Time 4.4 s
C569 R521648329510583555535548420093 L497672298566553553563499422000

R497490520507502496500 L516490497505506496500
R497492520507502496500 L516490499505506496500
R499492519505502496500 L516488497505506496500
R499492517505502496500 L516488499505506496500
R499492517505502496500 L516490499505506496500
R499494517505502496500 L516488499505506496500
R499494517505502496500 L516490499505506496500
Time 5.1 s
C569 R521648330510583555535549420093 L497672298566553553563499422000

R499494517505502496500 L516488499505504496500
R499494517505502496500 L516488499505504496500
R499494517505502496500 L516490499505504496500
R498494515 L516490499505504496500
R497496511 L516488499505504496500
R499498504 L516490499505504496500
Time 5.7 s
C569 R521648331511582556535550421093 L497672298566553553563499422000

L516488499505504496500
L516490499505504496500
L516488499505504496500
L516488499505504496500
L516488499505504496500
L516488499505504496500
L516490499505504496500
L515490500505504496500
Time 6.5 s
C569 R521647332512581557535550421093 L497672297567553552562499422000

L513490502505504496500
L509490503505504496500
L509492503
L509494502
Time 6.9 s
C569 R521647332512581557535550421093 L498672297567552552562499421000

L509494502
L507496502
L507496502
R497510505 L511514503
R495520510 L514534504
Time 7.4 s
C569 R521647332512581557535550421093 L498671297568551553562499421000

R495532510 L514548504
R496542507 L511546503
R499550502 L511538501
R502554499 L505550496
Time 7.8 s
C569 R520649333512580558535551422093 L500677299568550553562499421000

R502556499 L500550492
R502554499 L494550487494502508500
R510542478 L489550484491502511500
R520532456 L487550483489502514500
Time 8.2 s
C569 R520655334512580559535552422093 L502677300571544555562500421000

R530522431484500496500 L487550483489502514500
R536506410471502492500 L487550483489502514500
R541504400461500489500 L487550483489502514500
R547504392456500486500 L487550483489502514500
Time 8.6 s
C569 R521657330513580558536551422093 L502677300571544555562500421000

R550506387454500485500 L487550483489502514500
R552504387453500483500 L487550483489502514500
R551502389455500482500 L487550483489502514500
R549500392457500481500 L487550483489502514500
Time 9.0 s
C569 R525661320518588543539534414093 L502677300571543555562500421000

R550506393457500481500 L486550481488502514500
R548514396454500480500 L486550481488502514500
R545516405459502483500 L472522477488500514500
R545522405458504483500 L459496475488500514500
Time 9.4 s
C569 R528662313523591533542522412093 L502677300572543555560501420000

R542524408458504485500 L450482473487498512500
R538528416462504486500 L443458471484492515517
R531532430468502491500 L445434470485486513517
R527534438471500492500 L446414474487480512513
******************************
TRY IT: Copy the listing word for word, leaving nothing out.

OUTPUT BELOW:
Time 4.4 s
C569 R521648329510583555535548420093 L497672298566553553563499422000

R497490520507502496500 L516490497505506496500
R497492520507502496500 L516490499505506496500
R499492519505502496500 L516488497505506496500
R499492517505502496500 L516488499505506496500
R499492517505502496500 L516490499505506496500
R499494517505502496500 L516488499505506496500
R499494517505502496500 L516490499505506496500
Time 5.1 s
C569 R521648330510583555535549420093 L497672298566553553563499422000

R499494517505502496500 L516488499505504496500
R499494517505502496500 L516488499505504496500
R499494517505502496500 L516490499505504496500
R498494515 L516490499505504496500
R497496511 L516488499505504496500
R499498504 L516490499505504496500
Time 5.7 s
C569 R521648331511582556535550421093 L497672298566553553563499422000

L516488499505504496500
L516490499505504496500
L516488499505504496500
L516488499505504496500
L516488499505504496500
L516488499505504496500
L516490499505504496500
L515490500505504496500
Time 6.5 s
C569 R521647332512581557535550421093 L497672297567553552562499422000

L513490502505504496500
L509490503505504496500
L509492503
L509494502
Time 6.9 s
C569 R521647332512581557535550421093 L498672297567552552562499421000

L509494502
L507496502
L507496502
R497510505 L511514503
R495520510 L514534504
Time 7.4 s
C569 R521647332512581557535550421093 L498671297568551553562499421000

R495532510 L514548504
R496542507 L511546503
R499550502 L511538501
R502554499 L505550496
Time 7.8 s
C569 R520649333512580558535551422093 L500677299568550553562499421000

R502556499 L500550492
R502554499 L494550487494502508500
R510542478 L489550484491502511500
R520532456 L487550483489502514500
Time 8.2 s
C569 R520655334512580559535552422093 L502677300571544555562500421000

R530522431484500496500 L487550483489502514500
R536506410471502492500 L487550483489502514500
R541504400461500489500 L487550483489502514500
R547504392456500486500 L487550483489502514500
Time 8.6 s
C569 R521657330513580558536551422093 L502677300571544555562500421000

R550506387454500485500 L487550483489502514500
R552504387453500483500 L487550483489502514500
R551502389455500482500 L487550483489502514500
R549500392457500481500 L487550483489502514500
Time 9.0 s
C569 R525661320518588543539534414093 L502677300571543555562500421000

R550506393457500481500 L486550481488502514500
R548514396454500480500 L486550481488502514500
R545516405459502483500 L472522477488500514500
R545522405458504483500 L459496475488500514500
Time 9.4 s
C569 R528662313523591533542522412093 L502677300572543555560501420000

R542524408458504485500 L450482473487498512500
R538528416462504486500 L443458471484492515517
R531532430468502491500 L445434470485486513517
R527534438471500492500 L446414474487480512513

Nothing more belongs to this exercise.